2014-10-14 15:13:44.823711 [NOTICE] switch_core_session.c:1633 Session 25 (sofia/internal/1001@myip) Ended
2014-10-14 15:13:44.823711 [NOTICE] switch_core_session.c:1637 Close Channel sofia/internal/1001@myip [CS_DESTROY]

EDIT 2:

编辑2:

I find out that the speech recognition works and it detect my speech. So the problem is that in SpeechTools.jm the result from the xml can not be load and is undefined.

我发现语音识别是有效的,它能检测到我的演讲。所以问题在于,在演讲工具中。jm的结果来自xml不能加载和未定义。
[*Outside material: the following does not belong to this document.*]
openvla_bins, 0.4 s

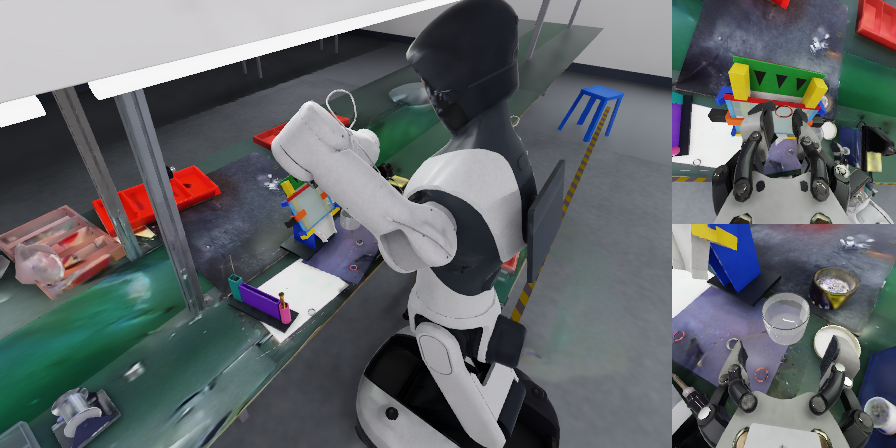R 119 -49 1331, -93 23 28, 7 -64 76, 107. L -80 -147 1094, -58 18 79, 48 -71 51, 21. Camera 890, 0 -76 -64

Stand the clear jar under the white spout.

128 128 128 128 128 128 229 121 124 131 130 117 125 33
body = body.replace(/<\?.*?\?>/g, '');
console_log("debug", "----XML:\n" + body + "\n");
xml = new XML("<xml>" + body + "</xml>");
result = xml.result; //undefined

and my output from console_log

还有来自console_log的输出。

<result grammar="pizza_order">
  <interpretation grammar="pizza_order" confidence="100">
    <input mode="speech">pickup</input>
  </interpretation>
</result>

1 个解决方案

#1


2  

Okay, the speech recognition works the whole time (see edit). Real problem is that the whole script (SpeechTools.jm) is not working. They switched from mozilla javascript engine to google v8 without editing the script. However fixing the script is an javascript problem and has nothing to do with this question anymore.

好的,语音识别一直都是有效的(见编辑)。真正的问题是整个脚本(演讲工具。jm)都不起作用。他们在不编辑脚本的情况下从mozilla javascript引擎切换到谷歌v8。但是,修复脚本是一个javascript问题,与此问题无关。

#1


2  

Okay, the speech recognition works the whole time (see edit). Real problem is that the whole script (SpeechTools.jm) is not working. They switched from mozilla javascript engine to google v8 without editing the script. However fixing the script is an javascript problem and has nothing to do with this question anymore.

好的,语音识别一直都是有效的(见编辑)。真正的问题是整个脚本(演讲工具。jm)都不起作用。他们在不编辑脚本的情况下从mozilla javascript引擎切换到谷歌v8。但是,修复脚本是一个javascript问题,与此问题无关。